His heart always sounded like an angry hummingbird trapped between his lungs, but Barry was also a notoriously terrible liar, so it wasn’t as relevant as it could have been.

Dangit,” Superman said, crossing his arms again. He leaned back to scope out the area around them. No one seemed to be paying them much mind. “What time?”

“Eleven on a Saturday,” Flash said, looking even more smug. “You know I don’t mess around.”

“Tch!” Superman made an irritated sound, licking his canines. Then he snapped his fingers. “You forgot about–”

“Nnnope,” Flash interrupted. “I’m including the new ones in that, that’s the whole reason we had to reset our times, otherwise I’d still be at seven-point-four.”

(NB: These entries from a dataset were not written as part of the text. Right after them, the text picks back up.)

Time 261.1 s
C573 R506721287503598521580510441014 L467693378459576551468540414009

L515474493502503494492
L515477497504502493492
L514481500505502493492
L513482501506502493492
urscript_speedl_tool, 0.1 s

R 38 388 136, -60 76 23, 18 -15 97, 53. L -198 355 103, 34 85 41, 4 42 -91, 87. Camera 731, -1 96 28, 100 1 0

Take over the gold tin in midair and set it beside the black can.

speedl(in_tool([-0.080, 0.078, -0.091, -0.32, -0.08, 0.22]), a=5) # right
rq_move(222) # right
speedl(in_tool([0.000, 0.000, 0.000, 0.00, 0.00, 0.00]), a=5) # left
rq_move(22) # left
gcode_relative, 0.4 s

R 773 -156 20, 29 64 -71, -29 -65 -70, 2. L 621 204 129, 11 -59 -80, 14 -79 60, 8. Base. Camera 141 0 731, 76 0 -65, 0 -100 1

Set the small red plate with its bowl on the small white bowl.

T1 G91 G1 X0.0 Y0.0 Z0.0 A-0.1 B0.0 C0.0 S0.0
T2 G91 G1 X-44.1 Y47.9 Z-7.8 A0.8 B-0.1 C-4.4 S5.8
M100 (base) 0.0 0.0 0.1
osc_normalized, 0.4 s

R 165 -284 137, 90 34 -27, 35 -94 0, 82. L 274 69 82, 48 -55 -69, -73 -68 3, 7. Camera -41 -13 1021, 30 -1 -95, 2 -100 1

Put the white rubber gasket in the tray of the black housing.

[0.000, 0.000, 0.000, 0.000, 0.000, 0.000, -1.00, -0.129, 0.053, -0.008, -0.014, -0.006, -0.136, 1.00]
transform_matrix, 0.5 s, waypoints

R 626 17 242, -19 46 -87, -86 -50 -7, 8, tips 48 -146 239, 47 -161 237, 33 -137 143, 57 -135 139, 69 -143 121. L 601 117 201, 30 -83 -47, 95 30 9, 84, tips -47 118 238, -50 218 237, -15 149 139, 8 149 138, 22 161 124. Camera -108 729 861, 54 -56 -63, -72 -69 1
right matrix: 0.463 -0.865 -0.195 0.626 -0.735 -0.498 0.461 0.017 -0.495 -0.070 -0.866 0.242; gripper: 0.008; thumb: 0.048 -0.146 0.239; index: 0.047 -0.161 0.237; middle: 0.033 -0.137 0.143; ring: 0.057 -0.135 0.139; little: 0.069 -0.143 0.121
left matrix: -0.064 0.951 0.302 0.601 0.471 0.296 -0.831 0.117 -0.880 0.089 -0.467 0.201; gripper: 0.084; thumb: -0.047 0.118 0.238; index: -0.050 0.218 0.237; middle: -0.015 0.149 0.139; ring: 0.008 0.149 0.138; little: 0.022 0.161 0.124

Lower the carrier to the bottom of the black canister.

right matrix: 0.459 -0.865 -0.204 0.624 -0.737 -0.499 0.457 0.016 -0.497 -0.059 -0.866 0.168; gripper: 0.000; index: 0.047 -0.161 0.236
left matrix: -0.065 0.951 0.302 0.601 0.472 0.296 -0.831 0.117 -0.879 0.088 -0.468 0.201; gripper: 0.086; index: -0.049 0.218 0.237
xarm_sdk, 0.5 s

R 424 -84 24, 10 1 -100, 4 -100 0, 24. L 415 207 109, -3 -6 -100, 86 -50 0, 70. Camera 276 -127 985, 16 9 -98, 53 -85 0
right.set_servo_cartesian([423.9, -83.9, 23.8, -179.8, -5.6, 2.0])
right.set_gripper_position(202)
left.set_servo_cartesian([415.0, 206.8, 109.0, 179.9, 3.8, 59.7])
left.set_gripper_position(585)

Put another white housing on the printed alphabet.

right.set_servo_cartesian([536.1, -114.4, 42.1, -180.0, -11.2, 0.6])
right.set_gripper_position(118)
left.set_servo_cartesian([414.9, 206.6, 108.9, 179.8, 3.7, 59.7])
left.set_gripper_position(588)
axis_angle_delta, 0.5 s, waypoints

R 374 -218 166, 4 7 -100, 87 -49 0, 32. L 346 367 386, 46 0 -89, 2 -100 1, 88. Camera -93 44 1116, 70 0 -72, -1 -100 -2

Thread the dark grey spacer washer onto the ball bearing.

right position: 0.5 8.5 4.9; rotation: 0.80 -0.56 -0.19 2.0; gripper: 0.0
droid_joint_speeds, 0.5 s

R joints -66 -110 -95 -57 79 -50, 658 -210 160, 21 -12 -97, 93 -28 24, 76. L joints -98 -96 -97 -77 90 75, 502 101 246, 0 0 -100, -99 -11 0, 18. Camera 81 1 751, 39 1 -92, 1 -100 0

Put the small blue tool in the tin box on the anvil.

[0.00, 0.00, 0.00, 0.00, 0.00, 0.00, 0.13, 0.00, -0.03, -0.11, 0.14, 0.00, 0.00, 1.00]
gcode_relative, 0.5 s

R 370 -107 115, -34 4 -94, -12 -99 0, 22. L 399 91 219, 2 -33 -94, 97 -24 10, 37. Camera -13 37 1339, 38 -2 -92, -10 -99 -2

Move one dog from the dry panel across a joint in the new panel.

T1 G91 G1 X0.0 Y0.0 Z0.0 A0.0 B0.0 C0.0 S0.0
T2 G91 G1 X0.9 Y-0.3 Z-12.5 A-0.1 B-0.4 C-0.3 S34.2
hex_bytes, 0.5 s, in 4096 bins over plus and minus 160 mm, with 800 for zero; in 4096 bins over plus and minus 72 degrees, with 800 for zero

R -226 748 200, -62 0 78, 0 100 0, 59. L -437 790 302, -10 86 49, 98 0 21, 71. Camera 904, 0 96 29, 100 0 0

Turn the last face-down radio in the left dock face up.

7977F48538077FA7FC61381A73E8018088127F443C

Tch.” Superman drummed his fingers against his bicep. “Nine seconds,” he repeated, torn between irritation and awe.

“You know what that means,” Flash said, waggling his eyebrows.

Superman sighed. “Alright, where are we going?”

“I want soup.”

“Uh-huh.” Superman waited. Flash was waiting for him to ask. Superman was not going to give him the satisfaction.

“… in Saigon.”

“You’ve been watching Bourdain again,” Superman accused.

“It looked like really good soup!” Flash said, defensive.

“Fine,” Superman said, “but I am going to beat your time, and when I do–”

“Beat what, now?” Wonder Woman asked, having managed to approach them while they were distracted by negotiations.

“Nothing!” Flash and Superman said at once.

“We were just talking,” Superman said.

“About stuff,” Flash added unnecessarily. “Private, personal, man stuff.”

Wonder Woman’s eyebrows shot up. She was close enough for her lariat to hum on her hip. She looked Flash over. Flash started to turn red.

“Okay bye!” Flash said, and he was gone in a streak of red.

“Superman?” Wonder Woman asked.

“I should, uh. Hal…”

He wasn’t actually making any definitive statements, just stringing words together, and yet somehow it still managed to ring false. She watched him go, putting her hands on her hips.

She could practically sense it when Batman came up beside her, even quiet as he was.

“Do you want to know what they were talking about.”

“Do you know?” she wondered. He said nothing, so she turned to look at his face. It was as expressionless as ever, but she got the impression that he did not consider the question worthy of dignifying with a response.

He was Batman. He would never be so rude as to say ‘of course’ – but of course he knew.

“I wouldn’t want to invade his privacy,” Wonder Woman said cautiously.

“He’d tell you if you really asked,” Batman said. “They just like feeling like they have a special thing.”

“Oh.”

“Flash, especially.”

“I see.” She tapped on her lower lip as she watched Superman talk to one of the Green Lanterns. “So what’s the special thing?”

“Pick me up in the plane on Saturday and I can show you.”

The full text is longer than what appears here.